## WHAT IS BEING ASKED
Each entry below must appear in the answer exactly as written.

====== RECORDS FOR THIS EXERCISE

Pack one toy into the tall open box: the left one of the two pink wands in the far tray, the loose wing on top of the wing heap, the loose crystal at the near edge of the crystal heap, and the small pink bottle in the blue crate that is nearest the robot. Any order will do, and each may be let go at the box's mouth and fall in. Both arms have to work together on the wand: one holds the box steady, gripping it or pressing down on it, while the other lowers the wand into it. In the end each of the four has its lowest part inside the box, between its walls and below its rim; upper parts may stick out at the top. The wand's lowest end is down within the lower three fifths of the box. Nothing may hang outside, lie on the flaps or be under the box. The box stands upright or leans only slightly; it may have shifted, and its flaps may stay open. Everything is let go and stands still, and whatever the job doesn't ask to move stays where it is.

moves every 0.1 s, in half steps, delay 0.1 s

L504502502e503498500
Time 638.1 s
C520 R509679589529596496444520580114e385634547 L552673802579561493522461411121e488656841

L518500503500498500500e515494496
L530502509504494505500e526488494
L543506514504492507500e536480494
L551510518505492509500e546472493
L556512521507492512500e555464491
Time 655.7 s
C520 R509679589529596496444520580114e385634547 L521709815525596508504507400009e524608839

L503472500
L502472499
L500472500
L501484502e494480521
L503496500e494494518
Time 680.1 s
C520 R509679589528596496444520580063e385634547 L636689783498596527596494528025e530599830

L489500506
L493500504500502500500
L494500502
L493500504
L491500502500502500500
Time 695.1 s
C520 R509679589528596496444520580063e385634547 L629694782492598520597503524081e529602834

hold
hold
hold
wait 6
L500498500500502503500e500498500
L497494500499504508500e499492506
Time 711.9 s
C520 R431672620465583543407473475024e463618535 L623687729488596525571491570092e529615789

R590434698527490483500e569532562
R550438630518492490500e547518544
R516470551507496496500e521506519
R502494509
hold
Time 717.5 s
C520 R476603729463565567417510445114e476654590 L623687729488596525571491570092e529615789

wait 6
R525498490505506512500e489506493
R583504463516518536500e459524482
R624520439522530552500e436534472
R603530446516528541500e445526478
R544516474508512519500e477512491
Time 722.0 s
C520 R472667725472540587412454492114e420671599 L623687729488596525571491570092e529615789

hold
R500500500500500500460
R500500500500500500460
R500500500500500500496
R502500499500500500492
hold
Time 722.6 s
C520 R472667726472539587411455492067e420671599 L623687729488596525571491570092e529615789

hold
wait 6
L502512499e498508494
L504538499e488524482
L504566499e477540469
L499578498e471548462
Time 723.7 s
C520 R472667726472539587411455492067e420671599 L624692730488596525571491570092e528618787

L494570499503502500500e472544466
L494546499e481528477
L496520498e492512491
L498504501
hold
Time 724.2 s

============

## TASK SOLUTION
Pack one toy into the tall open box: the left one of the two pink wands in the far tray, the loose wing on top of the wing heap, the loose crystal at the near edge of the crystal heap, and the small pink bottle in the blue crate that is nearest the robot. Any order will do, and each may be let go at the box's mouth and fall in. Both arms have to work together on the wand: one holds the box steady, gripping it or pressing down on it, while the other lowers the wand into it. In the end each of the four has its lowest part inside the box, between its walls and below its rim; upper parts may stick out at the top. The wand's lowest end is down within the lower three fifths of the box. Nothing may hang outside, lie on the flaps or be under the box. The box stands upright or leans only slightly; it may have shifted, and its flaps may stay open. Everything is let go and stands still, and whatever the job doesn't ask to move stays where it is.

moves every 0.1 s, in half steps, delay 0.1 s

L504502502e503498500
Time 638.1 s
C520 R509679589529596496444520580114e385634547 L552673802579561493522461411121e488656841

L518500503500498500500e515494496
L530502509504494505500e526488494
L543506514504492507500e536480494
L551510518505492509500e546472493
L556512521507492512500e555464491
Time 655.7 s
C520 R509679589529596496444520580114e385634547 L521709815525596508504507400009e524608839

L503472500
L502472499
L500472500
L501484502e494480521
L503496500e494494518
Time 680.1 s
C520 R509679589528596496444520580063e385634547 L636689783498596527596494528025e530599830

L489500506
L493500504500502500500
L494500502
L493500504
L491500502500502500500
Time 695.1 s
C520 R509679589528596496444520580063e385634547 L629694782492598520597503524081e529602834

hold
hold
hold
wait 6
L500498500500502503500e500498500
L497494500499504508500e499492506
Time 711.9 s
C520 R431672620465583543407473475024e463618535 L623687729488596525571491570092e529615789

R590434698527490483500e569532562
R550438630518492490500e547518544
R516470551507496496500e521506519
R502494509
hold
Time 717.5 s
C520 R476603729463565567417510445114e476654590 L623687729488596525571491570092e529615789

wait 6
R525498490505506512500e489506493
R583504463516518536500e459524482
R624520439522530552500e436534472
R603530446516528541500e445526478
R544516474508512519500e477512491
Time 722.0 s
C520 R472667725472540587412454492114e420671599 L623687729488596525571491570092e529615789

hold
R500500500500500500460
R500500500500500500460
R500500500500500500496
R502500499500500500492
hold
Time 722.6 s
C520 R472667726472539587411455492067e420671599 L623687729488596525571491570092e529615789

hold
wait 6
L502512499e498508494
L504538499e488524482
L504566499e477540469
L499578498e471548462
Time 723.7 s
C520 R472667726472539587411455492067e420671599 L624692730488596525571491570092e528618787

L494570499503502500500e472544466
L494546499e481528477
L496520498e492512491
L498504501
hold
Time 724.2 s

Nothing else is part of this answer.